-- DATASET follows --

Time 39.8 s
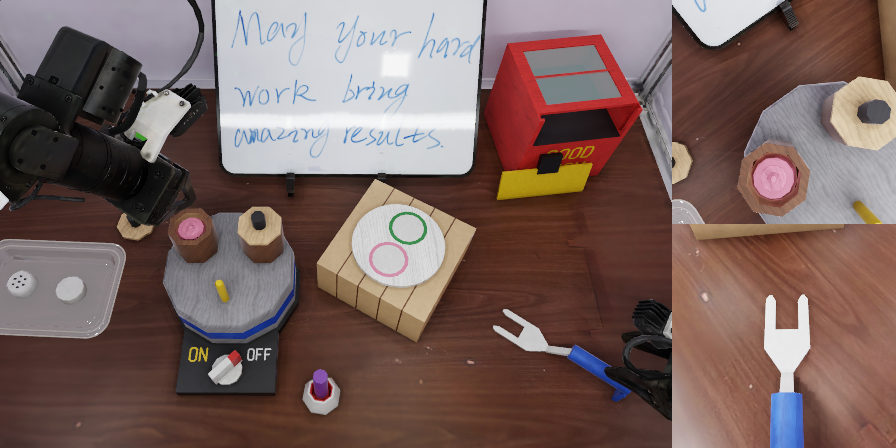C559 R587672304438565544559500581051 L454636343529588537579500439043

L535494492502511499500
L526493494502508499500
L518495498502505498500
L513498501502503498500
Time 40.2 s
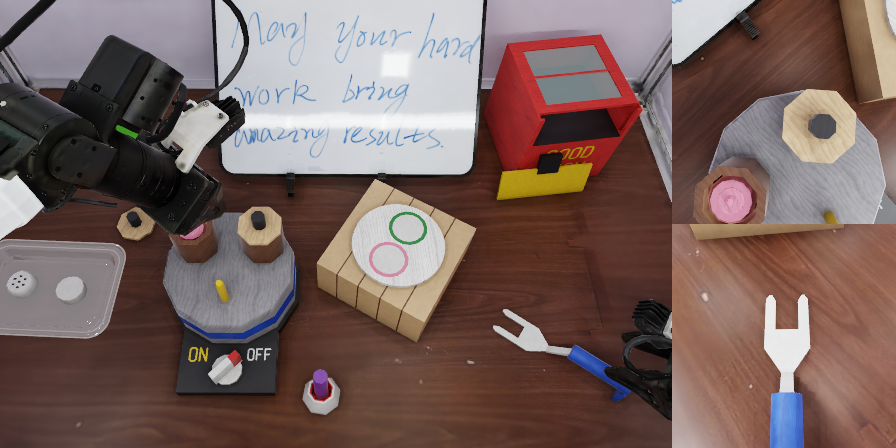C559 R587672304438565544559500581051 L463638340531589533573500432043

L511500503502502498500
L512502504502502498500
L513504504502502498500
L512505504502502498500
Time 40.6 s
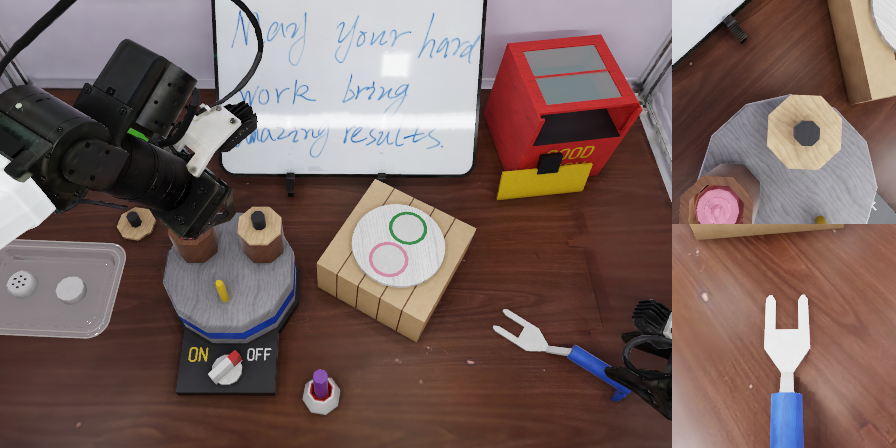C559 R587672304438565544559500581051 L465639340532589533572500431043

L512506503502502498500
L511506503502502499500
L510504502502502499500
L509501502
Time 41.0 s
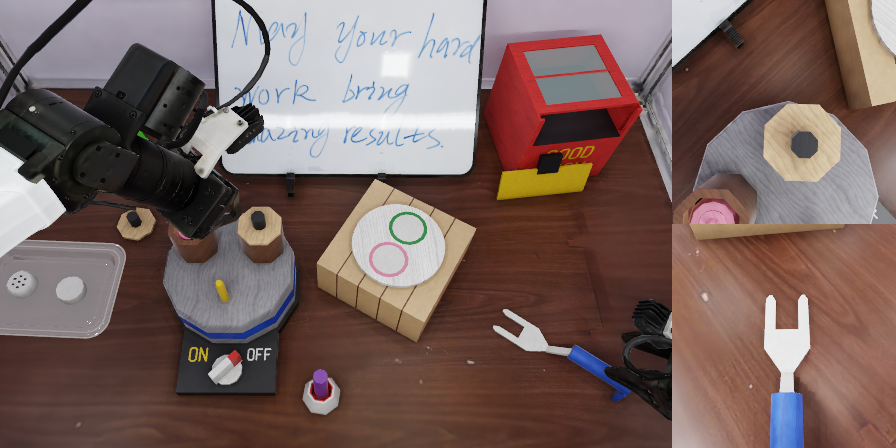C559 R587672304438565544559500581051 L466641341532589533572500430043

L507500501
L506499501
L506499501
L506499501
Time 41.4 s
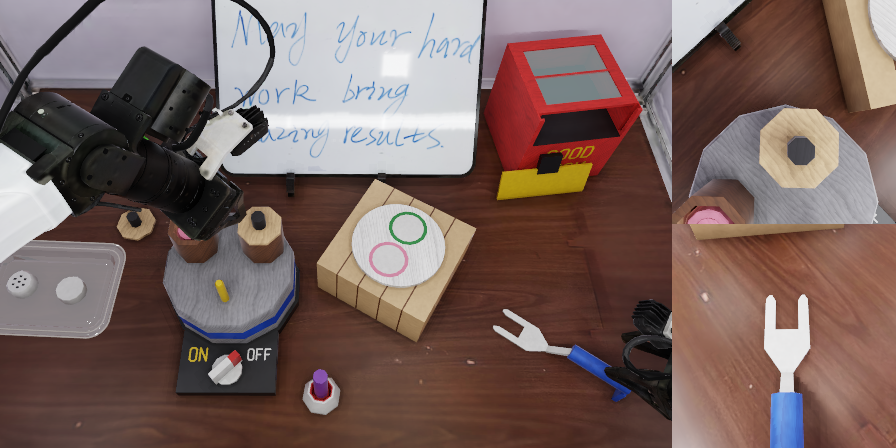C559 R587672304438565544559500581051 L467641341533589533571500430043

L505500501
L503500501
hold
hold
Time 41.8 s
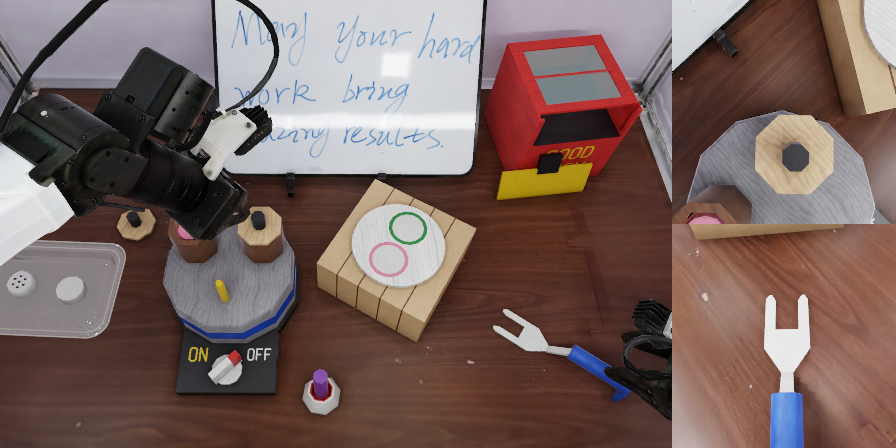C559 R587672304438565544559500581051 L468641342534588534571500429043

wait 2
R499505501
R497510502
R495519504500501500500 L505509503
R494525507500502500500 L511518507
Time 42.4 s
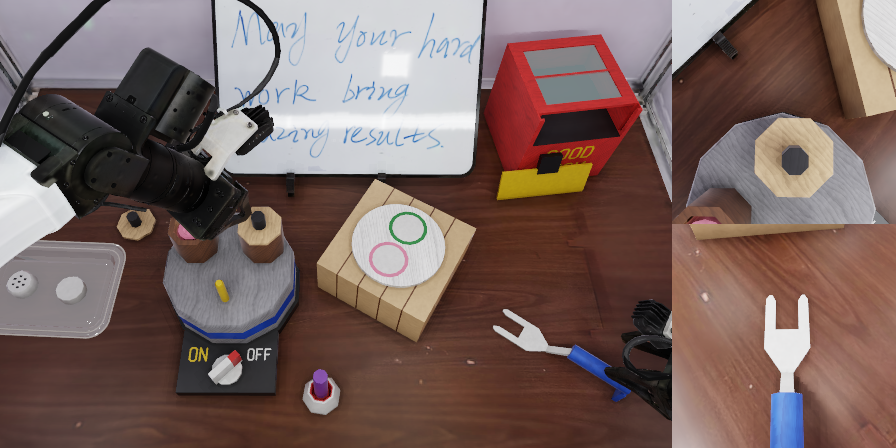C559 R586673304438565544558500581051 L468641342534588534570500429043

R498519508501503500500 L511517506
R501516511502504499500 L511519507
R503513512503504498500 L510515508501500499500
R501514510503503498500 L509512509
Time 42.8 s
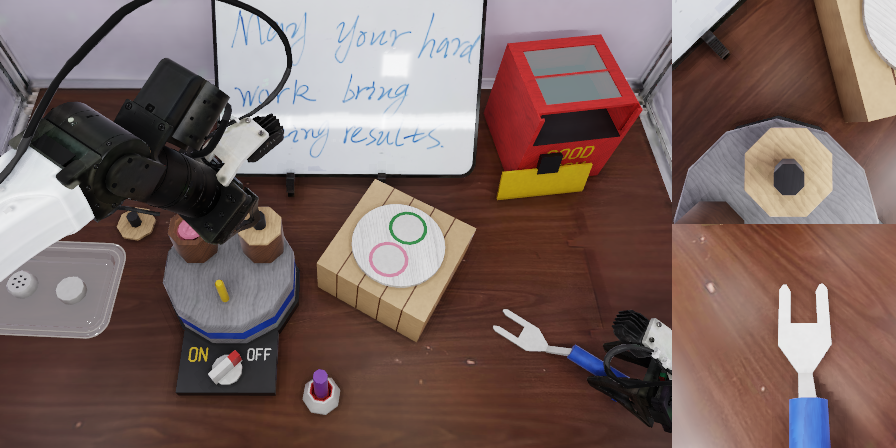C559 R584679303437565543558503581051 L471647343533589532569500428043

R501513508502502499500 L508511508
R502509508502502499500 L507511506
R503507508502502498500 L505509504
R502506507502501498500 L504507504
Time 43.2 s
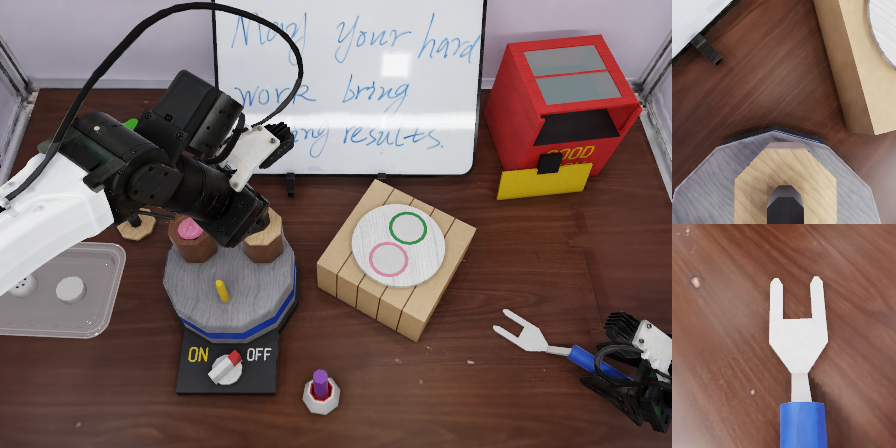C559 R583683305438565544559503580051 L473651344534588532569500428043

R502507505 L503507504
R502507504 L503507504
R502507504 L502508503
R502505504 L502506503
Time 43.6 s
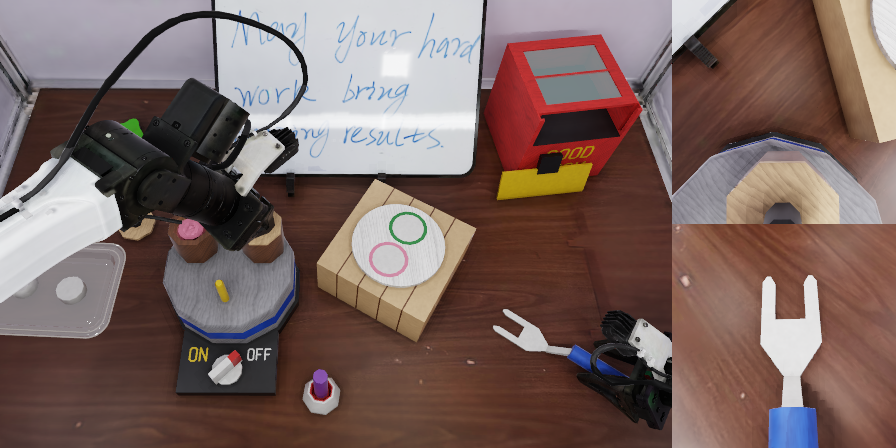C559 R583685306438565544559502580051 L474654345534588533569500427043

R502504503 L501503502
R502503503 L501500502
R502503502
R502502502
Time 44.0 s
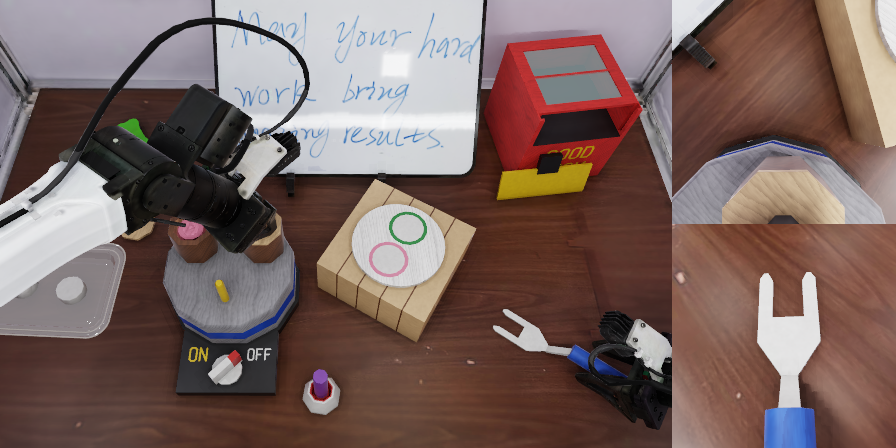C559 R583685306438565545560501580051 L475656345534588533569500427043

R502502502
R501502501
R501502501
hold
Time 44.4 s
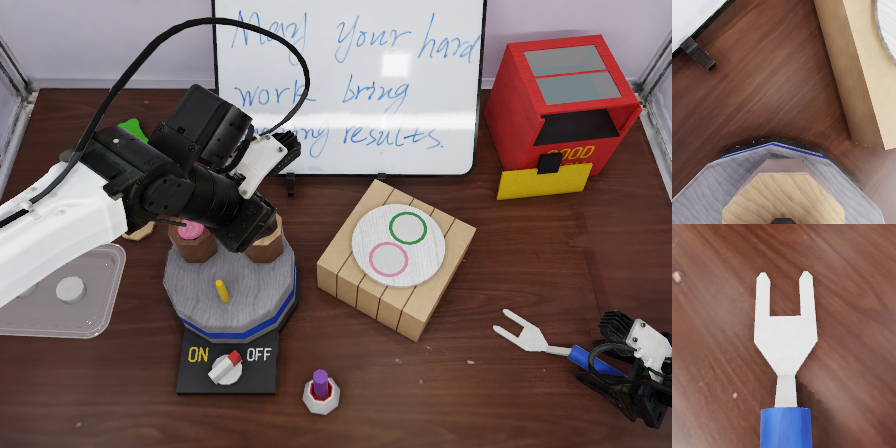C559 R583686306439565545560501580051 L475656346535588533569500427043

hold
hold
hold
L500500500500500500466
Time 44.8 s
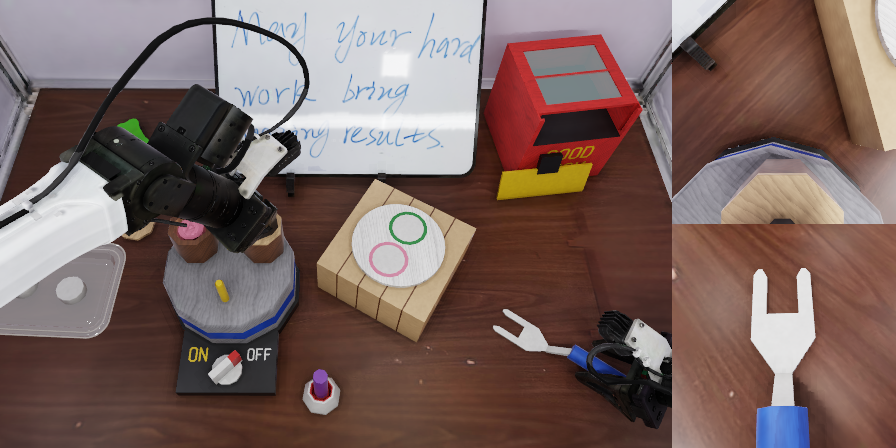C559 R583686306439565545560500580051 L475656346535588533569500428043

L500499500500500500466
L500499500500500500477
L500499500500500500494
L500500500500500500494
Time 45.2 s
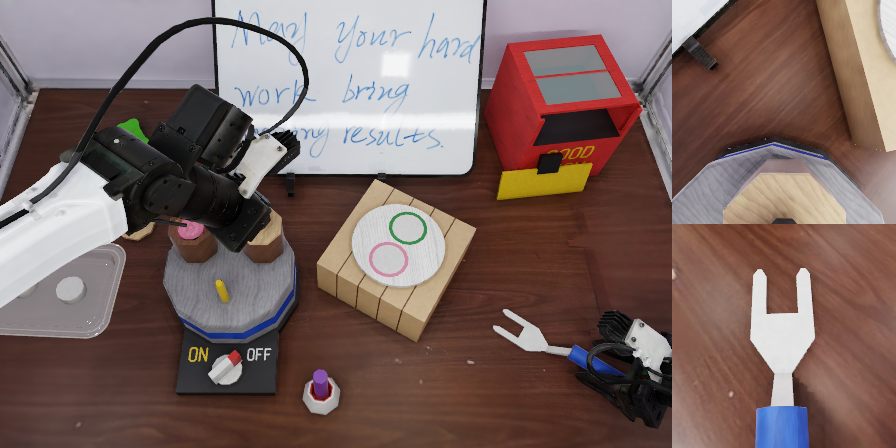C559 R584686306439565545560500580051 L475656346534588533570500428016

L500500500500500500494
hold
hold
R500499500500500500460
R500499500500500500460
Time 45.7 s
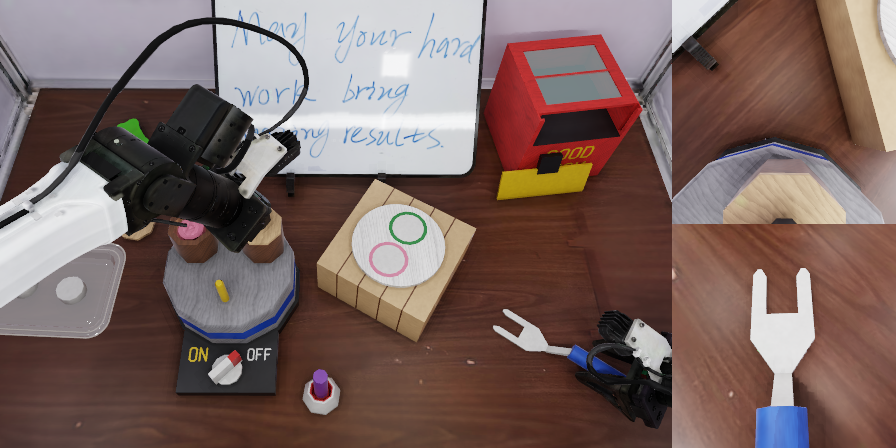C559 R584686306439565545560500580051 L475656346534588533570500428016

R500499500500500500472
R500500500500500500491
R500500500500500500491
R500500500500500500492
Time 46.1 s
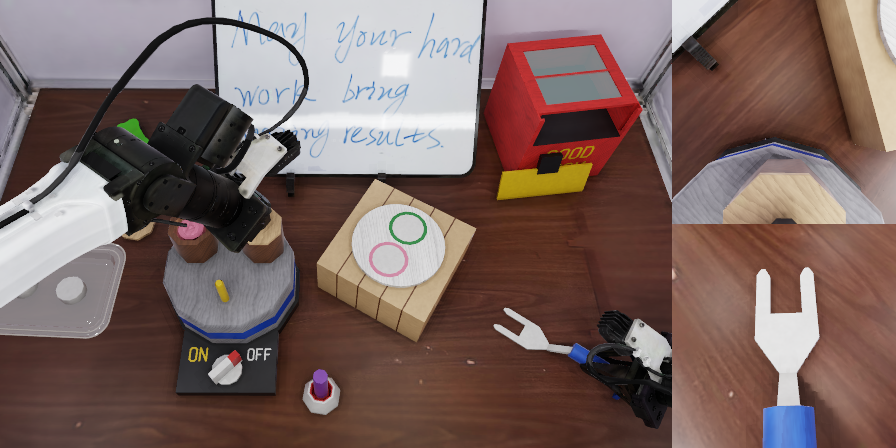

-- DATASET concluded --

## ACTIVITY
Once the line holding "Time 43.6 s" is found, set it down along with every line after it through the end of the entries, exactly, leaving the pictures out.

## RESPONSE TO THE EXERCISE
Time 43.6 s
C559 R583685306438565544559502580051 L474654345534588533569500427043

R502504503 L501503502
R502503503 L501500502
R502503502
R502502502
Time 44.0 s
C559 R583685306438565545560501580051 L475656345534588533569500427043

R502502502
R501502501
R501502501
hold
Time 44.4 s
C559 R583686306439565545560501580051 L475656346535588533569500427043

hold
hold
hold
L500500500500500500466
Time 44.8 s
C559 R583686306439565545560500580051 L475656346535588533569500428043

L500499500500500500466
L500499500500500500477
L500499500500500500494
L500500500500500500494
Time 45.2 s
C559 R584686306439565545560500580051 L475656346534588533570500428016

L500500500500500500494
hold
hold
R500499500500500500460
R500499500500500500460
Time 45.7 s
C559 R584686306439565545560500580051 L475656346534588533570500428016

R500499500500500500472
R500500500500500500491
R500500500500500500491
R500500500500500500492
Time 46.1 s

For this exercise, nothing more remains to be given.